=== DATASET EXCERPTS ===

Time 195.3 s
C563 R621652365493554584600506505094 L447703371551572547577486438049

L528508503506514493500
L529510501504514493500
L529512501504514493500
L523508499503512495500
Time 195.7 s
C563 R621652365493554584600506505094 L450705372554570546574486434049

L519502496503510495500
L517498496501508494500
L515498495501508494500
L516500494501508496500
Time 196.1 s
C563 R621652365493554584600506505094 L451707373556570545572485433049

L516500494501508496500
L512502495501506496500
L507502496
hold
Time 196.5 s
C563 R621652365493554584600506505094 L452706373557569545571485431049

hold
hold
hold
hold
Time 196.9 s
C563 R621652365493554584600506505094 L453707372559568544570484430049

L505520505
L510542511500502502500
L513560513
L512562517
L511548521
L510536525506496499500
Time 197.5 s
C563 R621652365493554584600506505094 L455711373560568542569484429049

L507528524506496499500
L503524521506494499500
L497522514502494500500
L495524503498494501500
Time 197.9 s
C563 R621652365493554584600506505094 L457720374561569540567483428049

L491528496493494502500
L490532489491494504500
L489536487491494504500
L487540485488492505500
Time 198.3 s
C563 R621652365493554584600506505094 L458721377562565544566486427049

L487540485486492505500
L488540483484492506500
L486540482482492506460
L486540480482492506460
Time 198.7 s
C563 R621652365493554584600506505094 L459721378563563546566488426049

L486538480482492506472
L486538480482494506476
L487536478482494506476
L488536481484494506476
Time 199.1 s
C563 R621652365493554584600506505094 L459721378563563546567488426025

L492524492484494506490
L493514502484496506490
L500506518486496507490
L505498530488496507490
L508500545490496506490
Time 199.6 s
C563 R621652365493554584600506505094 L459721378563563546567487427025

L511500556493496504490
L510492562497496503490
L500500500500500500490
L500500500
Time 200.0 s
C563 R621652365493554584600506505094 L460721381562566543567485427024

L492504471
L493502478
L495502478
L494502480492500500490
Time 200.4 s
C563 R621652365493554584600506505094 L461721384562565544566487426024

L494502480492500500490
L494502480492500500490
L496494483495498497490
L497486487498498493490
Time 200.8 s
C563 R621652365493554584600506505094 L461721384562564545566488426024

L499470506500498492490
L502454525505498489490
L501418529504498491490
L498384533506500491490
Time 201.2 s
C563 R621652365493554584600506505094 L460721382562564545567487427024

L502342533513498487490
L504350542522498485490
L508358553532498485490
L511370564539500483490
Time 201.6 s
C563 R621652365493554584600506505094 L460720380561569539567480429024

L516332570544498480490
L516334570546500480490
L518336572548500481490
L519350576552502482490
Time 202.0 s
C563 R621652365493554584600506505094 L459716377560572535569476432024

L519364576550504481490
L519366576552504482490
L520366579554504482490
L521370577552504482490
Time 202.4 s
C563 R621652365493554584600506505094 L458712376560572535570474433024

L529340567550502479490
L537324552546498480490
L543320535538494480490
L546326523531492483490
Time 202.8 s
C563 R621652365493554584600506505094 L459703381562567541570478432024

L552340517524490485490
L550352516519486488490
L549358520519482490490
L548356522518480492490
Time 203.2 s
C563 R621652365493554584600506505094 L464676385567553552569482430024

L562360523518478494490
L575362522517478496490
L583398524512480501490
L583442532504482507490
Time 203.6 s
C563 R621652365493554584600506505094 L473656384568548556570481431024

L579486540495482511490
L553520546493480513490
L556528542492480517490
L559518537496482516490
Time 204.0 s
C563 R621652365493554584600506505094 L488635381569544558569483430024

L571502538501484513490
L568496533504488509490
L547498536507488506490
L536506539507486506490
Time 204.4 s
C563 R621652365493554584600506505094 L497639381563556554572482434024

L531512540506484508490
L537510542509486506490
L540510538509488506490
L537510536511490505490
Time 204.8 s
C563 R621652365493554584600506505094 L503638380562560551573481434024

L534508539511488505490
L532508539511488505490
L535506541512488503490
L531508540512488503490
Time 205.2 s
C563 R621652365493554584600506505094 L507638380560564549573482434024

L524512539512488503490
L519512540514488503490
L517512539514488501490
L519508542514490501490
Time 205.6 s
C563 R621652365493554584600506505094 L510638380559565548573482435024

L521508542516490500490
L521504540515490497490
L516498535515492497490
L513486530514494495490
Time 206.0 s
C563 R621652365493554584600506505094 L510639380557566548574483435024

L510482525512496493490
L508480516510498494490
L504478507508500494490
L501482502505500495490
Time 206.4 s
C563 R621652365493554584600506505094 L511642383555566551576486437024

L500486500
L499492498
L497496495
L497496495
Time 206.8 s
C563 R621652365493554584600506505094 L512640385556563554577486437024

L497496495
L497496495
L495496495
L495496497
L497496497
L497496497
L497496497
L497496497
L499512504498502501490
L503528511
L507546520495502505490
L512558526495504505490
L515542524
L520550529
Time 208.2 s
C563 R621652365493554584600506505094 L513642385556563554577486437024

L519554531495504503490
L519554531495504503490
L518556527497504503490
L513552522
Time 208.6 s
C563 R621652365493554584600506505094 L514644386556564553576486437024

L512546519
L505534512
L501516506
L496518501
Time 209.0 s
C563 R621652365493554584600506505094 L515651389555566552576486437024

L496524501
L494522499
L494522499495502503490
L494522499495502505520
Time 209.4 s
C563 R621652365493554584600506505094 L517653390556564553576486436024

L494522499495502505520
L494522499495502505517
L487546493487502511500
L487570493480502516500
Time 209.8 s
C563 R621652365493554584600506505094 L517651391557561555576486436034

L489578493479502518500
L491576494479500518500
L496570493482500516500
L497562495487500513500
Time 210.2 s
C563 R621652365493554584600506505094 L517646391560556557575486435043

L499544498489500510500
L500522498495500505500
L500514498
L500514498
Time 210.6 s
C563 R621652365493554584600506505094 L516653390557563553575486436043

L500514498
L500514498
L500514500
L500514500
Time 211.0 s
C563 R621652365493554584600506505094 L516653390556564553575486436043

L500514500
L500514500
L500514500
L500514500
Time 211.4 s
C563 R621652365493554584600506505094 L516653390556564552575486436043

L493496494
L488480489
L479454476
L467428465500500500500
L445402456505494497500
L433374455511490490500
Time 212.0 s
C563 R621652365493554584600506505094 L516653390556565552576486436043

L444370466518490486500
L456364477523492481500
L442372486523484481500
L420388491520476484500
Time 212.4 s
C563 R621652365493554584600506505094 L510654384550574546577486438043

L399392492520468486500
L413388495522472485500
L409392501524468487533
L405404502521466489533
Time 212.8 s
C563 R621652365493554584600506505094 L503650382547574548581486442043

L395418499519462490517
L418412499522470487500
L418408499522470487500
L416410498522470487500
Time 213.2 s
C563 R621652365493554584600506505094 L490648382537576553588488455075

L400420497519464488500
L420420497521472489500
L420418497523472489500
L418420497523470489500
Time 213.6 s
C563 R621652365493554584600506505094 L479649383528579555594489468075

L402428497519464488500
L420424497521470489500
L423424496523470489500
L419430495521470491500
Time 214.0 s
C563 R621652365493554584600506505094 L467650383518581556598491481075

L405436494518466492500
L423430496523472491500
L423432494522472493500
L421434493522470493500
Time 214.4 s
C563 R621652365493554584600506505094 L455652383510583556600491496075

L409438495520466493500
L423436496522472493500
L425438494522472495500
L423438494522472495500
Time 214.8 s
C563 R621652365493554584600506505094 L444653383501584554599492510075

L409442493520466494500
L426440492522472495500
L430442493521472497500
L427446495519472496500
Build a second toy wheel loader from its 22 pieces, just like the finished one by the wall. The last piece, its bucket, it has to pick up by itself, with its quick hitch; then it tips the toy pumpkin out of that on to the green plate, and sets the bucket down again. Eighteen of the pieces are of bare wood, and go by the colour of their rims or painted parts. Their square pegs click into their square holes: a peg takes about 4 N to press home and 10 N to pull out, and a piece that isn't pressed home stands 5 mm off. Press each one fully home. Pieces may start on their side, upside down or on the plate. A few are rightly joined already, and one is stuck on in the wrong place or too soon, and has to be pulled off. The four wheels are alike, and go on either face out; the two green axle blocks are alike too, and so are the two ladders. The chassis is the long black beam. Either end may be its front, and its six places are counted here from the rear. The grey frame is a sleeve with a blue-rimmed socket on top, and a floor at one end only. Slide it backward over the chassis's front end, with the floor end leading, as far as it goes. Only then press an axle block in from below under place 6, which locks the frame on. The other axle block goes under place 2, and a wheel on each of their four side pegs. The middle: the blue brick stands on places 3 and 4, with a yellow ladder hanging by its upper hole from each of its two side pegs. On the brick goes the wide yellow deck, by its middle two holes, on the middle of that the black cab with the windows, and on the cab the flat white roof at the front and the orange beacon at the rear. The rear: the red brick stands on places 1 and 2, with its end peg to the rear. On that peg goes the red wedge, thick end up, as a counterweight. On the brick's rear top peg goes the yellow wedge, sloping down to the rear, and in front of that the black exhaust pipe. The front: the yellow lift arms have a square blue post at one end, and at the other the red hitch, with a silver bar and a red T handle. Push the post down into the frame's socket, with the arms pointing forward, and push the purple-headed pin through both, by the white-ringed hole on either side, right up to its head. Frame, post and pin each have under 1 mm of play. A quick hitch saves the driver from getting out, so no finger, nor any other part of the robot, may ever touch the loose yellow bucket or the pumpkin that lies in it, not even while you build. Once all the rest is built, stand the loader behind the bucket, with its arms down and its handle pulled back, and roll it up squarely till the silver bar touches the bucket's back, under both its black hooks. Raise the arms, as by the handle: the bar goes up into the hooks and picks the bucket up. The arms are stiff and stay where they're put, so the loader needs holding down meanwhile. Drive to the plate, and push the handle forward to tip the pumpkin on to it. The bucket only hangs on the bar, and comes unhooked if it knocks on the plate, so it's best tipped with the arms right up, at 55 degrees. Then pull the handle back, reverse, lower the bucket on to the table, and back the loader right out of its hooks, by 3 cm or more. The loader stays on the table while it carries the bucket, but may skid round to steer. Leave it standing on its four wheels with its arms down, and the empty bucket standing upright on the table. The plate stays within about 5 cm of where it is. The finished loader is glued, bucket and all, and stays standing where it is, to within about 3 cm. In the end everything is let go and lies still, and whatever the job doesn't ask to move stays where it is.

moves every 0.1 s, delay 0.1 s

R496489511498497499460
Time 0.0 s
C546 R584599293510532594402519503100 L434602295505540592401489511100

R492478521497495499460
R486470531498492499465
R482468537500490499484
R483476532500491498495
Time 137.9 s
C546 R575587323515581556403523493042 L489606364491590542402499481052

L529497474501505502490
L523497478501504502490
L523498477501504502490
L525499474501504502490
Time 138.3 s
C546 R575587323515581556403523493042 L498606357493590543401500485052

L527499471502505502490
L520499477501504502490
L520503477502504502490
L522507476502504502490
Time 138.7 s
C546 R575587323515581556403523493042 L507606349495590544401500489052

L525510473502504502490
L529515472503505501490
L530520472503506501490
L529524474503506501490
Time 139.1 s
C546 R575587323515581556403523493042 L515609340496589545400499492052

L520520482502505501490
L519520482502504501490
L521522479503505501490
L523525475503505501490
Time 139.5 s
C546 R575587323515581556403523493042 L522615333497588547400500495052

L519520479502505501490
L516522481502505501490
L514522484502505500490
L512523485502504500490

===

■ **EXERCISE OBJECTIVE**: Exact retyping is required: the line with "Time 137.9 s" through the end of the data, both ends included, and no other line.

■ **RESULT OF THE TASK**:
Time 137.9 s
C546 R575587323515581556403523493042 L489606364491590542402499481052

L529497474501505502490
L523497478501504502490
L523498477501504502490
L525499474501504502490
Time 138.3 s
C546 R575587323515581556403523493042 L498606357493590543401500485052

L527499471502505502490
L520499477501504502490
L520503477502504502490
L522507476502504502490
Time 138.7 s
C546 R575587323515581556403523493042 L507606349495590544401500489052

L525510473502504502490
L529515472503505501490
L530520472503506501490
L529524474503506501490
Time 139.1 s
C546 R575587323515581556403523493042 L515609340496589545400499492052

L520520482502505501490
L519520482502504501490
L521522479503505501490
L523525475503505501490
Time 139.5 s
C546 R575587323515581556403523493042 L522615333497588547400500495052

L519520479502505501490
L516522481502505501490
L514522484502505500490
L512523485502504500490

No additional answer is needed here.